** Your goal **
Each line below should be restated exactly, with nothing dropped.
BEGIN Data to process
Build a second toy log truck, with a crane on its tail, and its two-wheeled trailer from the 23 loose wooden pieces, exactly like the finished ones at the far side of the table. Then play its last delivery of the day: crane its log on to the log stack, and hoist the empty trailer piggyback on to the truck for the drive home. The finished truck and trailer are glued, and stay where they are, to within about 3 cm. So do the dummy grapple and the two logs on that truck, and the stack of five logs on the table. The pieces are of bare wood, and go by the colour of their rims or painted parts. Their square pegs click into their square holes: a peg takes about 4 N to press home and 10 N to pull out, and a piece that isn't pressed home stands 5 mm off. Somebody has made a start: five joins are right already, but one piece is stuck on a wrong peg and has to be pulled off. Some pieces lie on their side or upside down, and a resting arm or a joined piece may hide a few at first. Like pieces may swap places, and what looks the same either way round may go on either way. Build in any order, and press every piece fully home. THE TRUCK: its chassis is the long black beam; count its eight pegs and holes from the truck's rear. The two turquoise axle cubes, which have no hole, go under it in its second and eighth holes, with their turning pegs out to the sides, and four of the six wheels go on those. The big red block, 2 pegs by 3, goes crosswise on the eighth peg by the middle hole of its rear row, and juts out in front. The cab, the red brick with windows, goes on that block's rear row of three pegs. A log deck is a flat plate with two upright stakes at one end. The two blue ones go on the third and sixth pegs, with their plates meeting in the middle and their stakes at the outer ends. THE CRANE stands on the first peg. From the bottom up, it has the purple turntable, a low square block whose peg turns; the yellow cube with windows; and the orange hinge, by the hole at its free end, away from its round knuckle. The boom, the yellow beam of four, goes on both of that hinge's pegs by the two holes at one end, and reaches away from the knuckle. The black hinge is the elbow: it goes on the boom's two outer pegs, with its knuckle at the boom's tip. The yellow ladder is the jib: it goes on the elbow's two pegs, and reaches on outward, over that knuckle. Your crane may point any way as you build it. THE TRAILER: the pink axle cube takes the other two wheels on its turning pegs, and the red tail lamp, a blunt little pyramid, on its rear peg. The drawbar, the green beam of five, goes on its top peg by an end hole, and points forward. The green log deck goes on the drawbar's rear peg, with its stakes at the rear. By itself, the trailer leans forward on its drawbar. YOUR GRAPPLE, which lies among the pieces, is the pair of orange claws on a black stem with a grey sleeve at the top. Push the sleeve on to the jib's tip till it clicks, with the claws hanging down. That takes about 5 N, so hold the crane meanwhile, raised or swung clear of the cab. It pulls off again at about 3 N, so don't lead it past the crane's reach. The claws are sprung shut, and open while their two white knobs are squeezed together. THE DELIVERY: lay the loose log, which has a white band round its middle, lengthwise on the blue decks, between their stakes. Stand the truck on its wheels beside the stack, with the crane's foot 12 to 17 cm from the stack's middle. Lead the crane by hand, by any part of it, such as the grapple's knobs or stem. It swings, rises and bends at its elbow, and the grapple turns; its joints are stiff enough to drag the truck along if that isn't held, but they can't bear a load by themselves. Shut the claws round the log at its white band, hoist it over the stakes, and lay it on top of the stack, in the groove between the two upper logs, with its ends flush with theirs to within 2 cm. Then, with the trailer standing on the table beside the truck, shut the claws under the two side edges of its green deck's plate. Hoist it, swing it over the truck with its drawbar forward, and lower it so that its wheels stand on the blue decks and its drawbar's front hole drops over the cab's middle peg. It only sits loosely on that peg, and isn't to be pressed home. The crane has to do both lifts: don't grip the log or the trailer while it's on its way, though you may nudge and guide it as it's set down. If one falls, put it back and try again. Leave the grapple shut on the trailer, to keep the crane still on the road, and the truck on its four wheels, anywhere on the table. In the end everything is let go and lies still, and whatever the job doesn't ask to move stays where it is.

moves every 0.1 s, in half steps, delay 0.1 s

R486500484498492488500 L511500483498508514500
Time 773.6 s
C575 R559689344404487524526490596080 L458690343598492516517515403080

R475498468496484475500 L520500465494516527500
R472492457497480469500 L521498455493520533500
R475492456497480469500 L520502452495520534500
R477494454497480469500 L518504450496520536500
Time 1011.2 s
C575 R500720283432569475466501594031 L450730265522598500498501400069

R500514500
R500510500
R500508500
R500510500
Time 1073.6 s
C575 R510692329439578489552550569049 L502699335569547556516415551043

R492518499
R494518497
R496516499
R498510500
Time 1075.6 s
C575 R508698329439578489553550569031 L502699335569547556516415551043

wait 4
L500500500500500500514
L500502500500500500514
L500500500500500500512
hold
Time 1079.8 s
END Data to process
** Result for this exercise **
Build a second toy log truck, with a crane on its tail, and its two-wheeled trailer from the 23 loose wooden pieces, exactly like the finished ones at the far side of the table. Then play its last delivery of the day: crane its log on to the log stack, and hoist the empty trailer piggyback on to the truck for the drive home. The finished truck and trailer are glued, and stay where they are, to within about 3 cm. So do the dummy grapple and the two logs on that truck, and the stack of five logs on the table. The pieces are of bare wood, and go by the colour of their rims or painted parts. Their square pegs click into their square holes: a peg takes about 4 N to press home and 10 N to pull out, and a piece that isn't pressed home stands 5 mm off. Somebody has made a start: five joins are right already, but one piece is stuck on a wrong peg and has to be pulled off. Some pieces lie on their side or upside down, and a resting arm or a joined piece may hide a few at first. Like pieces may swap places, and what looks the same either way round may go on either way. Build in any order, and press every piece fully home. THE TRUCK: its chassis is the long black beam; count its eight pegs and holes from the truck's rear. The two turquoise axle cubes, which have no hole, go under it in its second and eighth holes, with their turning pegs out to the sides, and four of the six wheels go on those. The big red block, 2 pegs by 3, goes crosswise on the eighth peg by the middle hole of its rear row, and juts out in front. The cab, the red brick with windows, goes on that block's rear row of three pegs. A log deck is a flat plate with two upright stakes at one end. The two blue ones go on the third and sixth pegs, with their plates meeting in the middle and their stakes at the outer ends. THE CRANE stands on the first peg. From the bottom up, it has the purple turntable, a low square block whose peg turns; the yellow cube with windows; and the orange hinge, by the hole at its free end, away from its round knuckle. The boom, the yellow beam of four, goes on both of that hinge's pegs by the two holes at one end, and reaches away from the knuckle. The black hinge is the elbow: it goes on the boom's two outer pegs, with its knuckle at the boom's tip. The yellow ladder is the jib: it goes on the elbow's two pegs, and reaches on outward, over that knuckle. Your crane may point any way as you build it. THE TRAILER: the pink axle cube takes the other two wheels on its turning pegs, and the red tail lamp, a blunt little pyramid, on its rear peg. The drawbar, the green beam of five, goes on its top peg by an end hole, and points forward. The green log deck goes on the drawbar's rear peg, with its stakes at the rear. By itself, the trailer leans forward on its drawbar. YOUR GRAPPLE, which lies among the pieces, is the pair of orange claws on a black stem with a grey sleeve at the top. Push the sleeve on to the jib's tip till it clicks, with the claws hanging down. That takes about 5 N, so hold the crane meanwhile, raised or swung clear of the cab. It pulls off again at about 3 N, so don't lead it past the crane's reach. The claws are sprung shut, and open while their two white knobs are squeezed together. THE DELIVERY: lay the loose log, which has a white band round its middle, lengthwise on the blue decks, between their stakes. Stand the truck on its wheels beside the stack, with the crane's foot 12 to 17 cm from the stack's middle. Lead the crane by hand, by any part of it, such as the grapple's knobs or stem. It swings, rises and bends at its elbow, and the grapple turns; its joints are stiff enough to drag the truck along if that isn't held, but they can't bear a load by themselves. Shut the claws round the log at its white band, hoist it over the stakes, and lay it on top of the stack, in the groove between the two upper logs, with its ends flush with theirs to within 2 cm. Then, with the trailer standing on the table beside the truck, shut the claws under the two side edges of its green deck's plate. Hoist it, swing it over the truck with its drawbar forward, and lower it so that its wheels stand on the blue decks and its drawbar's front hole drops over the cab's middle peg. It only sits loosely on that peg, and isn't to be pressed home. The crane has to do both lifts: don't grip the log or the trailer while it's on its way, though you may nudge and guide it as it's set down. If one falls, put it back and try again. Leave the grapple shut on the trailer, to keep the crane still on the road, and the truck on its four wheels, anywhere on the table. In the end everything is let go and lies still, and whatever the job doesn't ask to move stays where it is.

moves every 0.1 s, in half steps, delay 0.1 s

R486500484498492488500 L511500483498508514500
Time 773.6 s
C575 R559689344404487524526490596080 L458690343598492516517515403080

R475498468496484475500 L520500465494516527500
R472492457497480469500 L521498455493520533500
R475492456497480469500 L520502452495520534500
R477494454497480469500 L518504450496520536500
Time 1011.2 s
C575 R500720283432569475466501594031 L450730265522598500498501400069

R500514500
R500510500
R500508500
R500510500
Time 1073.6 s
C575 R510692329439578489552550569049 L502699335569547556516415551043

R492518499
R494518497
R496516499
R498510500
Time 1075.6 s
C575 R508698329439578489553550569031 L502699335569547556516415551043

wait 4
L500500500500500500514
L500502500500500500514
L500500500500500500512
hold
Time 1079.8 s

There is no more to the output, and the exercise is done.